Summary: Consider a randomness notion \({\mathcal{C}}\). A uniform test in the sense of \({\mathcal{C}}\) is a total computable procedure that each oracle \(X\) produces a test relative to \(X\) in the sense of \({\mathcal{C}}\). We say that a binary sequence \(Y\) is \({\mathcal{C}}\)-random uniformly relative to \(X\) if \(Y\) passes all uniform \({\mathcal{C}}\) tests relative to \(X\). Suppose now we have a pair of randomness notions \({\mathcal{C}}\) and \({\mathcal{D}}\) where \({\mathcal{C} \subseteq \mathcal{D}}\), for instance Martin-Löf randomness and Schnorr randomness. Several authors have characterized classes of the form Low(\({\mathcal{C}, \mathcal{D}}\)) which consist of the oracles \(X\) that are so feeble that \({\mathcal{C} \subseteq \mathcal{D}^X}\).

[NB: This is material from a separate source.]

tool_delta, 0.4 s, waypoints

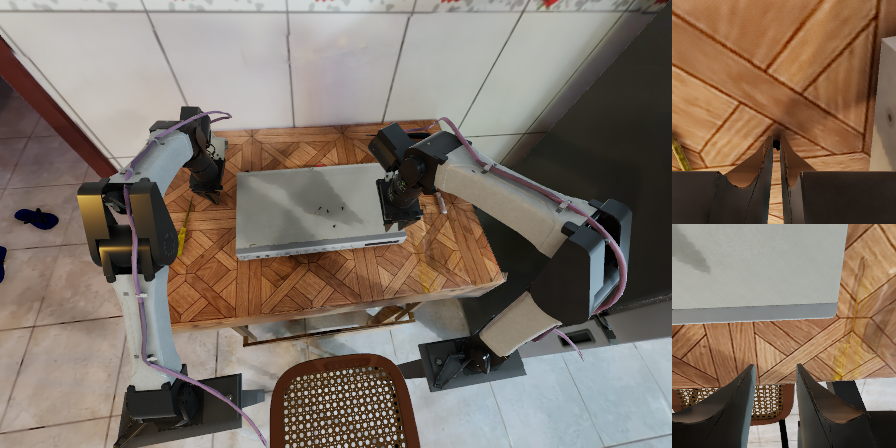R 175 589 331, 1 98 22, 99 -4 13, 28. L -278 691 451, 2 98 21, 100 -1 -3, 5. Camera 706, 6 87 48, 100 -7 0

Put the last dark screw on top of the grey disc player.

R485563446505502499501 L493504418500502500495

Our goal is to do the same when the randomness notion \({\mathcal{D}}\) is relativized uniformly: denote by \(\mathrm{Low}^\star(\mathcal{C},\mathcal{D})\) the class of oracles \(X\) such that every \({\mathcal{C}}\)-random is uniformly \({\mathcal{D}}\)-random relative to \(X\). (1) We show that \({X\in \mathrm{Low} ^\star}\) (MLR, SR) if and only if \(X\) is c.e. tt-traceable if and only if \(X\) is anticomplex if and only if \(X\) is Martin-Löf packing measure zero with respect to all computable dimension functions. (2) We also show that \({X\in \mathrm{Low}^\star}\) (SR, WR) if and only if \(X\) is computably i.o. tt-traceable if and only if \(X\) is not totally complex if and only if \(X\) is Schnorr Hausdorff measure zero with respect to all computable dimension functions.

MSC:

03D32 Algorithmic randomness and dimension
68Q30 Algorithmic information theory (Kolmogorov complexity, etc.)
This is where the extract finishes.